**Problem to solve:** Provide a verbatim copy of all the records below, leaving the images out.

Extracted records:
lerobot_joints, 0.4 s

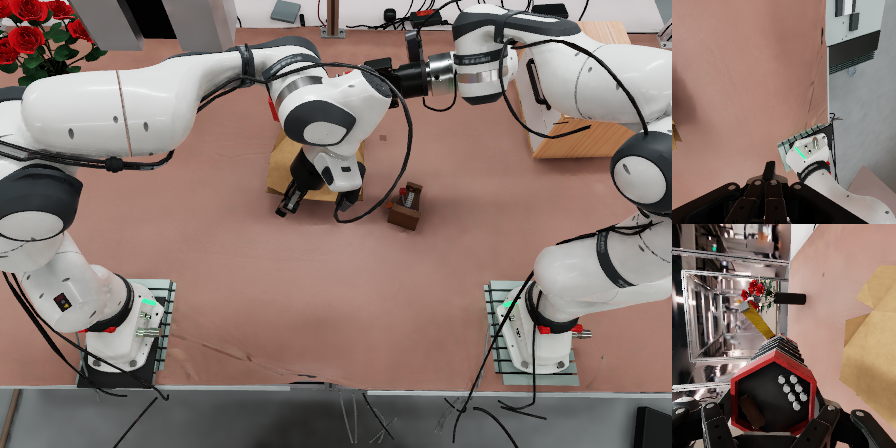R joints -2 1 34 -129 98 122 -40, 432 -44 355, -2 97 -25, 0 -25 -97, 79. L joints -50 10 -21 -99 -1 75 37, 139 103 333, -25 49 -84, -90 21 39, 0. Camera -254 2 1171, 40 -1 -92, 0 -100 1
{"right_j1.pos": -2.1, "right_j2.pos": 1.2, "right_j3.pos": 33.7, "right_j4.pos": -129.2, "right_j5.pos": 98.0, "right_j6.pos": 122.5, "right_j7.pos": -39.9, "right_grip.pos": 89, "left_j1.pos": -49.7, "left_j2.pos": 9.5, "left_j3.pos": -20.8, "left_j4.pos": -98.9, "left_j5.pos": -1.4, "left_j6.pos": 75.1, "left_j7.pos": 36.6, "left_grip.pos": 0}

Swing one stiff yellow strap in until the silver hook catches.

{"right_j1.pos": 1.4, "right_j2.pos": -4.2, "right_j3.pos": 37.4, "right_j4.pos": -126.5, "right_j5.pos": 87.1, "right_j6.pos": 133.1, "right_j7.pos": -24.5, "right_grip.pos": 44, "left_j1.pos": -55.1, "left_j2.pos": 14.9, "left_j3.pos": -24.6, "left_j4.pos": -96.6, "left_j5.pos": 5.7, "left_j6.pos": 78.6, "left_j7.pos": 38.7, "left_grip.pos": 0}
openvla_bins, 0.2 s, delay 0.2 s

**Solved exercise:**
lerobot_joints, 0.4 s

R joints -2 1 34 -129 98 122 -40, 432 -44 355, -2 97 -25, 0 -25 -97, 79. L joints -50 10 -21 -99 -1 75 37, 139 103 333, -25 49 -84, -90 21 39, 0. Camera -254 2 1171, 40 -1 -92, 0 -100 1
{"right_j1.pos": -2.1, "right_j2.pos": 1.2, "right_j3.pos": 33.7, "right_j4.pos": -129.2, "right_j5.pos": 98.0, "right_j6.pos": 122.5, "right_j7.pos": -39.9, "right_grip.pos": 89, "left_j1.pos": -49.7, "left_j2.pos": 9.5, "left_j3.pos": -20.8, "left_j4.pos": -98.9, "left_j5.pos": -1.4, "left_j6.pos": 75.1, "left_j7.pos": 36.6, "left_grip.pos": 0}

Swing one stiff yellow strap in until the silver hook catches.

{"right_j1.pos": 1.4, "right_j2.pos": -4.2, "right_j3.pos": 37.4, "right_j4.pos": -126.5, "right_j5.pos": 87.1, "right_j6.pos": 133.1, "right_j7.pos": -24.5, "right_grip.pos": 44, "left_j1.pos": -55.1, "left_j2.pos": 14.9, "left_j3.pos": -24.6, "left_j4.pos": -96.6, "left_j5.pos": 5.7, "left_j6.pos": 78.6, "left_j7.pos": 38.7, "left_grip.pos": 0}
openvla_bins, 0.2 s, delay 0.2 s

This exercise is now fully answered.